Peeled Windsor Beans.
(Feves de marais devotees.)
In order to preserve Windsor beans Stripped of their skins, I gather them larger, about half an inch long at the utmost. I take off the skin, bottle them with a small bunch of savory, &c. and I put them in the waterbath, which is made to boil an hour and half.

In the American Gardener's Calendar; adapted to the climates and season of the by Bernard M'Mahon © 1806 you'll find this:

Planting the large Windsor Beans, and other varieties of the same species.
As early in this month as possible, plant a full crop of Windsor beans, and also of any of the other varieties which you esteem ; the Mazagan and Lisbon are the earliest, the white-blossom bean is very delicious, and boils much greener than any other kind ; but the green Genoa, bears the heat of our climates better than either of the others, and therefore is the most suitable for late crops. The long-podded bean is very good, and bears well; but the Windsor, Sandwich, Toker, and broad Spanish kinds, on account of their great size and sweetness, are more esteemed for blanching than any other. The dwarf-cluster bean is a great bearer, never grows above a foot or fourteen inches high, and may be planted in rows either in beds or borders, the rows to be about two feet asunder ; and as this kind branches out considerably from the root, the beans must be planted in single rows, and six inches distant from one another.
I have again to remark, that it is from the early planted of those kinds, that much produce may be expected ; for when overtaken by the summer heat, whilst in blossom, these drop off prematurery; consequently, the crops are poor and scanty.
Continue planting these kinds once every ten days, till the end of this month or beginning of next; and as the early crops advance, draw some earth up to their stems, as directed for peas.
When beans are desired at as early a period as possible, you may force some of the early Mazagan kind, in any of your forcing departments, observing, when the plants are in full blossom, to nip off their tops, which will cause their fruit to set and ripen sooner, than if left to take their natural course.

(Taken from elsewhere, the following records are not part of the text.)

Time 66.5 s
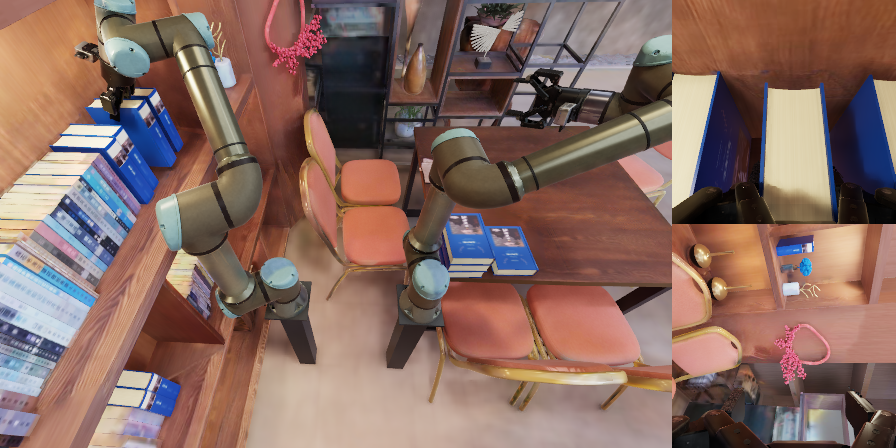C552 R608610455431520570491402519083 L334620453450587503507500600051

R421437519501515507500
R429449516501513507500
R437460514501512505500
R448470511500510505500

Or you may, about the beginning of the month, plant a quantity of them close together in a hot-bed, to be defended with a frame and glasses, or with mats, &c. and when thus forwarded for two or three weeks, plant them into the open ground; observing to give them plenty of air whilst in the hot-bed, and when they have one or two inches growth therein, to plant them into some warm border, in rows two feet and a half, or a yard asunder.
For further particulars, and the method of planting all the kinds, see February, page 127.

Which means the Windsor Bean was a part of the American diet for most of the 19th century. It even continued into the 20th til present day. Below is an excerpt from  The Report of Agricultural Experiment Station of the University of California ©1898 I found mention of the Windsor beans.
Mrs. Wenonah Stevens Abbott, Oak, Shasta County— Windsor Beans nearly all germinated. Heavy rains during blooming period probably lessened the amount of bearing, but those which we tried proved very good.